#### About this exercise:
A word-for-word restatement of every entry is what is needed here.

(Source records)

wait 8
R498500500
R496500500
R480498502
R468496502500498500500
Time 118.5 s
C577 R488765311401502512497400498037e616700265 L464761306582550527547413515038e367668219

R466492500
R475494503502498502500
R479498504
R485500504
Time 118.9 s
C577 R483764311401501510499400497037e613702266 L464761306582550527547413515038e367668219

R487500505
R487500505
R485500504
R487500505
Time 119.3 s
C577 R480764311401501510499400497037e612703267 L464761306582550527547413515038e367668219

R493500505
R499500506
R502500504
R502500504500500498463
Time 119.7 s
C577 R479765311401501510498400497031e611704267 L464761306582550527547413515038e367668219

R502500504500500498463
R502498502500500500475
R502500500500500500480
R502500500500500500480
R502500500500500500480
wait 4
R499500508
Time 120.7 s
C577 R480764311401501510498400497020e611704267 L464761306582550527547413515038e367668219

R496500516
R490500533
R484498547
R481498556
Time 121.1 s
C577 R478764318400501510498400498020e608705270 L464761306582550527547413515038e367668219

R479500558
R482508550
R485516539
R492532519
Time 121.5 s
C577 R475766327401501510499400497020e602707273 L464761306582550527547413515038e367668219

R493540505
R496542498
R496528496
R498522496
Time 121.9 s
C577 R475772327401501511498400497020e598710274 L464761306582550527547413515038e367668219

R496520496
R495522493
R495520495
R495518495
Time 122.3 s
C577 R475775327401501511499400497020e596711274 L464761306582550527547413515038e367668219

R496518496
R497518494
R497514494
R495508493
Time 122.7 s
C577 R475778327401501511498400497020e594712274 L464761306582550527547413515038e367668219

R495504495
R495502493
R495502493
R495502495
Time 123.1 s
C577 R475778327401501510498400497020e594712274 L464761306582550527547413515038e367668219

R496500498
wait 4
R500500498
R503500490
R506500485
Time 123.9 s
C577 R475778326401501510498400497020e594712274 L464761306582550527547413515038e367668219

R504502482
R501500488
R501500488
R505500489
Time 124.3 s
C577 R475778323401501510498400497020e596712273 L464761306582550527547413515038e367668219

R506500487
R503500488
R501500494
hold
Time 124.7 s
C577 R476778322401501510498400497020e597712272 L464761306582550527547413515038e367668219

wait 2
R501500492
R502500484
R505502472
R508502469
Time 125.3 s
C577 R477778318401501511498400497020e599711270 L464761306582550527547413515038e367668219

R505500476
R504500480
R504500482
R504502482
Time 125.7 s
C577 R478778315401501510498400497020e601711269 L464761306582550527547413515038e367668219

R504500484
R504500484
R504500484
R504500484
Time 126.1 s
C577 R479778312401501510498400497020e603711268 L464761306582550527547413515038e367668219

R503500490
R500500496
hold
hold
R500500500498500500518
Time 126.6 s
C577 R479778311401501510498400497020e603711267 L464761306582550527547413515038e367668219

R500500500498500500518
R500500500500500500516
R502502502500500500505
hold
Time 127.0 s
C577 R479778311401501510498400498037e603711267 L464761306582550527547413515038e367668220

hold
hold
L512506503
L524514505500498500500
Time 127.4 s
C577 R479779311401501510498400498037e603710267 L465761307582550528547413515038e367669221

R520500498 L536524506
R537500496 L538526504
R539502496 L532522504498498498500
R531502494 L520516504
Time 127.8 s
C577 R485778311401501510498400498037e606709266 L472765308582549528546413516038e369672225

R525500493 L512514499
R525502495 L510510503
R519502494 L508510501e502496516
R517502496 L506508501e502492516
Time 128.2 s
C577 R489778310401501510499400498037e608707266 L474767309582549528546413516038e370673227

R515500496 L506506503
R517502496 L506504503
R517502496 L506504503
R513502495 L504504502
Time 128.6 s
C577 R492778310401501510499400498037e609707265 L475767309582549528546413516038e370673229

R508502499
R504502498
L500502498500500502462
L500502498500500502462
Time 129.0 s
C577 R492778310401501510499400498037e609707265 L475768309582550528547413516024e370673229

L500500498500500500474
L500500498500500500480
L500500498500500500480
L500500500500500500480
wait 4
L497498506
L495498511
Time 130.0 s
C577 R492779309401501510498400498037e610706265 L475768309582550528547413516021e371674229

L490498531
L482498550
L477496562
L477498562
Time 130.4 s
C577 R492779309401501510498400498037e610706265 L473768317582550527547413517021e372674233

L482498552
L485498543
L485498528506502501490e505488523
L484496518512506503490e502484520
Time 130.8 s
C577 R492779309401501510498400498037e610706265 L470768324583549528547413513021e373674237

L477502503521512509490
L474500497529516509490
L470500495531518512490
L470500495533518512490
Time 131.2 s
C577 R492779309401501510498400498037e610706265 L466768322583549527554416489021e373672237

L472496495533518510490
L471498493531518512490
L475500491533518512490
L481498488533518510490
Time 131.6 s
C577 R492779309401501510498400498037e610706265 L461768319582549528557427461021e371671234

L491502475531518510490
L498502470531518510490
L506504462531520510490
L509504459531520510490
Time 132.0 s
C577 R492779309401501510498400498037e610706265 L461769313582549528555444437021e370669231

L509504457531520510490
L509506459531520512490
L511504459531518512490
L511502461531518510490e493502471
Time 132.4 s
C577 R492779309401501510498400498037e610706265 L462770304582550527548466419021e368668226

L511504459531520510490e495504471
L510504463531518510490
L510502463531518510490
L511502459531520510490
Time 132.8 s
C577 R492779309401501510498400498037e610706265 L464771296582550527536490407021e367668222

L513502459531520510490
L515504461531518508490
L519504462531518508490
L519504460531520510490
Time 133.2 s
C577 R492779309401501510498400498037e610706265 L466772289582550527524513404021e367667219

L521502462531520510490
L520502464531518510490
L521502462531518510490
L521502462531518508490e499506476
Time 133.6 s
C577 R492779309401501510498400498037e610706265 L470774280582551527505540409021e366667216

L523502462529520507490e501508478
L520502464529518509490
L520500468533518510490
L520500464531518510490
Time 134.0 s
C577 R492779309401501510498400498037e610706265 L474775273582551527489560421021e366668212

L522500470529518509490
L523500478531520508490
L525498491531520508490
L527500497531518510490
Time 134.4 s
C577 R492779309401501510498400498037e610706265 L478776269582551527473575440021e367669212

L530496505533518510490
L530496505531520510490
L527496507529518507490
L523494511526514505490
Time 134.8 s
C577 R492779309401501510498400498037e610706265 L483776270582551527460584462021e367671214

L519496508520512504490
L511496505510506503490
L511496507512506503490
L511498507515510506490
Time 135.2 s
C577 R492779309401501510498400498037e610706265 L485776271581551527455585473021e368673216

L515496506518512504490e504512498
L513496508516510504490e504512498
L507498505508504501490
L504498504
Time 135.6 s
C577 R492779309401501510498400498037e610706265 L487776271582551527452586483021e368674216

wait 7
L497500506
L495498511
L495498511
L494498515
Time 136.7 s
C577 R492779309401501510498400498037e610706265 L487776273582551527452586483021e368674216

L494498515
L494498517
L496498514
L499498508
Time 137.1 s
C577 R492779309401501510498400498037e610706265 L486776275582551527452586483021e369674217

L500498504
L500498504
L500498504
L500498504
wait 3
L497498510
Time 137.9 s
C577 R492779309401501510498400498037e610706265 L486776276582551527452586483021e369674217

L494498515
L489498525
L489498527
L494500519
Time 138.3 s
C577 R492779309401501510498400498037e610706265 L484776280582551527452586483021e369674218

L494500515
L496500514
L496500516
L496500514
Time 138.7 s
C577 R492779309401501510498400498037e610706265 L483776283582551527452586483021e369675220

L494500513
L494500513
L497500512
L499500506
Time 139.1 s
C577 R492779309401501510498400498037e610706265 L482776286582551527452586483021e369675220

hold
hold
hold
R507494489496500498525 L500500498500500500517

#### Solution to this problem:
wait 8
R498500500
R496500500
R480498502
R468496502500498500500
Time 118.5 s
C577 R488765311401502512497400498037e616700265 L464761306582550527547413515038e367668219

R466492500
R475494503502498502500
R479498504
R485500504
Time 118.9 s
C577 R483764311401501510499400497037e613702266 L464761306582550527547413515038e367668219

R487500505
R487500505
R485500504
R487500505
Time 119.3 s
C577 R480764311401501510499400497037e612703267 L464761306582550527547413515038e367668219

R493500505
R499500506
R502500504
R502500504500500498463
Time 119.7 s
C577 R479765311401501510498400497031e611704267 L464761306582550527547413515038e367668219

R502500504500500498463
R502498502500500500475
R502500500500500500480
R502500500500500500480
R502500500500500500480
wait 4
R499500508
Time 120.7 s
C577 R480764311401501510498400497020e611704267 L464761306582550527547413515038e367668219

R496500516
R490500533
R484498547
R481498556
Time 121.1 s
C577 R478764318400501510498400498020e608705270 L464761306582550527547413515038e367668219

R479500558
R482508550
R485516539
R492532519
Time 121.5 s
C577 R475766327401501510499400497020e602707273 L464761306582550527547413515038e367668219

R493540505
R496542498
R496528496
R498522496
Time 121.9 s
C577 R475772327401501511498400497020e598710274 L464761306582550527547413515038e367668219

R496520496
R495522493
R495520495
R495518495
Time 122.3 s
C577 R475775327401501511499400497020e596711274 L464761306582550527547413515038e367668219

R496518496
R497518494
R497514494
R495508493
Time 122.7 s
C577 R475778327401501511498400497020e594712274 L464761306582550527547413515038e367668219

R495504495
R495502493
R495502493
R495502495
Time 123.1 s
C577 R475778327401501510498400497020e594712274 L464761306582550527547413515038e367668219

R496500498
wait 4
R500500498
R503500490
R506500485
Time 123.9 s
C577 R475778326401501510498400497020e594712274 L464761306582550527547413515038e367668219

R504502482
R501500488
R501500488
R505500489
Time 124.3 s
C577 R475778323401501510498400497020e596712273 L464761306582550527547413515038e367668219

R506500487
R503500488
R501500494
hold
Time 124.7 s
C577 R476778322401501510498400497020e597712272 L464761306582550527547413515038e367668219

wait 2
R501500492
R502500484
R505502472
R508502469
Time 125.3 s
C577 R477778318401501511498400497020e599711270 L464761306582550527547413515038e367668219

R505500476
R504500480
R504500482
R504502482
Time 125.7 s
C577 R478778315401501510498400497020e601711269 L464761306582550527547413515038e367668219

R504500484
R504500484
R504500484
R504500484
Time 126.1 s
C577 R479778312401501510498400497020e603711268 L464761306582550527547413515038e367668219

R503500490
R500500496
hold
hold
R500500500498500500518
Time 126.6 s
C577 R479778311401501510498400497020e603711267 L464761306582550527547413515038e367668219

R500500500498500500518
R500500500500500500516
R502502502500500500505
hold
Time 127.0 s
C577 R479778311401501510498400498037e603711267 L464761306582550527547413515038e367668220

hold
hold
L512506503
L524514505500498500500
Time 127.4 s
C577 R479779311401501510498400498037e603710267 L465761307582550528547413515038e367669221

R520500498 L536524506
R537500496 L538526504
R539502496 L532522504498498498500
R531502494 L520516504
Time 127.8 s
C577 R485778311401501510498400498037e606709266 L472765308582549528546413516038e369672225

R525500493 L512514499
R525502495 L510510503
R519502494 L508510501e502496516
R517502496 L506508501e502492516
Time 128.2 s
C577 R489778310401501510499400498037e608707266 L474767309582549528546413516038e370673227

R515500496 L506506503
R517502496 L506504503
R517502496 L506504503
R513502495 L504504502
Time 128.6 s
C577 R492778310401501510499400498037e609707265 L475767309582549528546413516038e370673229

R508502499
R504502498
L500502498500500502462
L500502498500500502462
Time 129.0 s
C577 R492778310401501510499400498037e609707265 L475768309582550528547413516024e370673229

L500500498500500500474
L500500498500500500480
L500500498500500500480
L500500500500500500480
wait 4
L497498506
L495498511
Time 130.0 s
C577 R492779309401501510498400498037e610706265 L475768309582550528547413516021e371674229

L490498531
L482498550
L477496562
L477498562
Time 130.4 s
C577 R492779309401501510498400498037e610706265 L473768317582550527547413517021e372674233

L482498552
L485498543
L485498528506502501490e505488523
L484496518512506503490e502484520
Time 130.8 s
C577 R492779309401501510498400498037e610706265 L470768324583549528547413513021e373674237

L477502503521512509490
L474500497529516509490
L470500495531518512490
L470500495533518512490
Time 131.2 s
C577 R492779309401501510498400498037e610706265 L466768322583549527554416489021e373672237

L472496495533518510490
L471498493531518512490
L475500491533518512490
L481498488533518510490
Time 131.6 s
C577 R492779309401501510498400498037e610706265 L461768319582549528557427461021e371671234

L491502475531518510490
L498502470531518510490
L506504462531520510490
L509504459531520510490
Time 132.0 s
C577 R492779309401501510498400498037e610706265 L461769313582549528555444437021e370669231

L509504457531520510490
L509506459531520512490
L511504459531518512490
L511502461531518510490e493502471
Time 132.4 s
C577 R492779309401501510498400498037e610706265 L462770304582550527548466419021e368668226

L511504459531520510490e495504471
L510504463531518510490
L510502463531518510490
L511502459531520510490
Time 132.8 s
C577 R492779309401501510498400498037e610706265 L464771296582550527536490407021e367668222

L513502459531520510490
L515504461531518508490
L519504462531518508490
L519504460531520510490
Time 133.2 s
C577 R492779309401501510498400498037e610706265 L466772289582550527524513404021e367667219

L521502462531520510490
L520502464531518510490
L521502462531518510490
L521502462531518508490e499506476
Time 133.6 s
C577 R492779309401501510498400498037e610706265 L470774280582551527505540409021e366667216

L523502462529520507490e501508478
L520502464529518509490
L520500468533518510490
L520500464531518510490
Time 134.0 s
C577 R492779309401501510498400498037e610706265 L474775273582551527489560421021e366668212

L522500470529518509490
L523500478531520508490
L525498491531520508490
L527500497531518510490
Time 134.4 s
C577 R492779309401501510498400498037e610706265 L478776269582551527473575440021e367669212

L530496505533518510490
L530496505531520510490
L527496507529518507490
L523494511526514505490
Time 134.8 s
C577 R492779309401501510498400498037e610706265 L483776270582551527460584462021e367671214

L519496508520512504490
L511496505510506503490
L511496507512506503490
L511498507515510506490
Time 135.2 s
C577 R492779309401501510498400498037e610706265 L485776271581551527455585473021e368673216

L515496506518512504490e504512498
L513496508516510504490e504512498
L507498505508504501490
L504498504
Time 135.6 s
C577 R492779309401501510498400498037e610706265 L487776271582551527452586483021e368674216

wait 7
L497500506
L495498511
L495498511
L494498515
Time 136.7 s
C577 R492779309401501510498400498037e610706265 L487776273582551527452586483021e368674216

L494498515
L494498517
L496498514
L499498508
Time 137.1 s
C577 R492779309401501510498400498037e610706265 L486776275582551527452586483021e369674217

L500498504
L500498504
L500498504
L500498504
wait 3
L497498510
Time 137.9 s
C577 R492779309401501510498400498037e610706265 L486776276582551527452586483021e369674217

L494498515
L489498525
L489498527
L494500519
Time 138.3 s
C577 R492779309401501510498400498037e610706265 L484776280582551527452586483021e369674218

L494500515
L496500514
L496500516
L496500514
Time 138.7 s
C577 R492779309401501510498400498037e610706265 L483776283582551527452586483021e369675220

L494500513
L494500513
L497500512
L499500506
Time 139.1 s
C577 R492779309401501510498400498037e610706265 L482776286582551527452586483021e369675220

hold
hold
hold
R507494489496500498525 L500500498500500500517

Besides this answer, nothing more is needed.